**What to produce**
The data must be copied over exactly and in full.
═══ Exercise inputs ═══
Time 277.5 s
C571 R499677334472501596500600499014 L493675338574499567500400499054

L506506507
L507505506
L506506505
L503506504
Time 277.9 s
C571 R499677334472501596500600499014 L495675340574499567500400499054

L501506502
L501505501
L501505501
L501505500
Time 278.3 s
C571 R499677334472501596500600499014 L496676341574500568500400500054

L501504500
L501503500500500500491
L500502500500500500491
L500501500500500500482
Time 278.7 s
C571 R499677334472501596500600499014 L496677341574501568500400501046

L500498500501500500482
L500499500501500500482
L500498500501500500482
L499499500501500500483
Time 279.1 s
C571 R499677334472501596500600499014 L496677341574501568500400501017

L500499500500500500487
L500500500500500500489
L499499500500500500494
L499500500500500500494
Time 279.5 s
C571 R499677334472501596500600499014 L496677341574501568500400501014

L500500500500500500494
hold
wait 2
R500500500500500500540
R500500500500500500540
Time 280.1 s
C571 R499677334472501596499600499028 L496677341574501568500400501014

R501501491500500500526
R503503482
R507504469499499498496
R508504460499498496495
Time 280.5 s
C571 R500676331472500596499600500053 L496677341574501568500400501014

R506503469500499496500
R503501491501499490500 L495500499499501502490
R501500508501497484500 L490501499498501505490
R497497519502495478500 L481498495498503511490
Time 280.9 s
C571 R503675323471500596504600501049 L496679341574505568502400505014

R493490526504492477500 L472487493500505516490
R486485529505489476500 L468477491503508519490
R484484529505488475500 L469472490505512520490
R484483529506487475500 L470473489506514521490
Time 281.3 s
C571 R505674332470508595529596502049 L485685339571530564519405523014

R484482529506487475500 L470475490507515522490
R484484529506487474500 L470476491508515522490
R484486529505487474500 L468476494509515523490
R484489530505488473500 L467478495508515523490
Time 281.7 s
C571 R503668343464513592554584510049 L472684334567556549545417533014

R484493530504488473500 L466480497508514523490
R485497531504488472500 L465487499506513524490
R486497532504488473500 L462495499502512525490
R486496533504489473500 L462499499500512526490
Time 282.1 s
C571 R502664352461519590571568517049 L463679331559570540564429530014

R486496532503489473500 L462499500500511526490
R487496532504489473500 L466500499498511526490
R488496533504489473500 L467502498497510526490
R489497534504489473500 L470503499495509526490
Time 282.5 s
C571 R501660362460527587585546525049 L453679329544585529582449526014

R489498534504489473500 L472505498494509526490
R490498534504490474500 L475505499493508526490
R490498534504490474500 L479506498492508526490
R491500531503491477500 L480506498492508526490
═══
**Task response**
Time 277.5 s
C571 R499677334472501596500600499014 L493675338574499567500400499054

L506506507
L507505506
L506506505
L503506504
Time 277.9 s
C571 R499677334472501596500600499014 L495675340574499567500400499054

L501506502
L501505501
L501505501
L501505500
Time 278.3 s
C571 R499677334472501596500600499014 L496676341574500568500400500054

L501504500
L501503500500500500491
L500502500500500500491
L500501500500500500482
Time 278.7 s
C571 R499677334472501596500600499014 L496677341574501568500400501046

L500498500501500500482
L500499500501500500482
L500498500501500500482
L499499500501500500483
Time 279.1 s
C571 R499677334472501596500600499014 L496677341574501568500400501017

L500499500500500500487
L500500500500500500489
L499499500500500500494
L499500500500500500494
Time 279.5 s
C571 R499677334472501596500600499014 L496677341574501568500400501014

L500500500500500500494
hold
wait 2
R500500500500500500540
R500500500500500500540
Time 280.1 s
C571 R499677334472501596499600499028 L496677341574501568500400501014

R501501491500500500526
R503503482
R507504469499499498496
R508504460499498496495
Time 280.5 s
C571 R500676331472500596499600500053 L496677341574501568500400501014

R506503469500499496500
R503501491501499490500 L495500499499501502490
R501500508501497484500 L490501499498501505490
R497497519502495478500 L481498495498503511490
Time 280.9 s
C571 R503675323471500596504600501049 L496679341574505568502400505014

R493490526504492477500 L472487493500505516490
R486485529505489476500 L468477491503508519490
R484484529505488475500 L469472490505512520490
R484483529506487475500 L470473489506514521490
Time 281.3 s
C571 R505674332470508595529596502049 L485685339571530564519405523014

R484482529506487475500 L470475490507515522490
R484484529506487474500 L470476491508515522490
R484486529505487474500 L468476494509515523490
R484489530505488473500 L467478495508515523490
Time 281.7 s
C571 R503668343464513592554584510049 L472684334567556549545417533014

R484493530504488473500 L466480497508514523490
R485497531504488472500 L465487499506513524490
R486497532504488473500 L462495499502512525490
R486496533504489473500 L462499499500512526490
Time 282.1 s
C571 R502664352461519590571568517049 L463679331559570540564429530014

R486496532503489473500 L462499500500511526490
R487496532504489473500 L466500499498511526490
R488496533504489473500 L467502498497510526490
R489497534504489473500 L470503499495509526490
Time 282.5 s
C571 R501660362460527587585546525049 L453679329544585529582449526014

R489498534504489473500 L472505498494509526490
R490498534504490474500 L475505499493508526490
R490498534504490474500 L479506498492508526490
R491500531503491477500 L480506498492508526490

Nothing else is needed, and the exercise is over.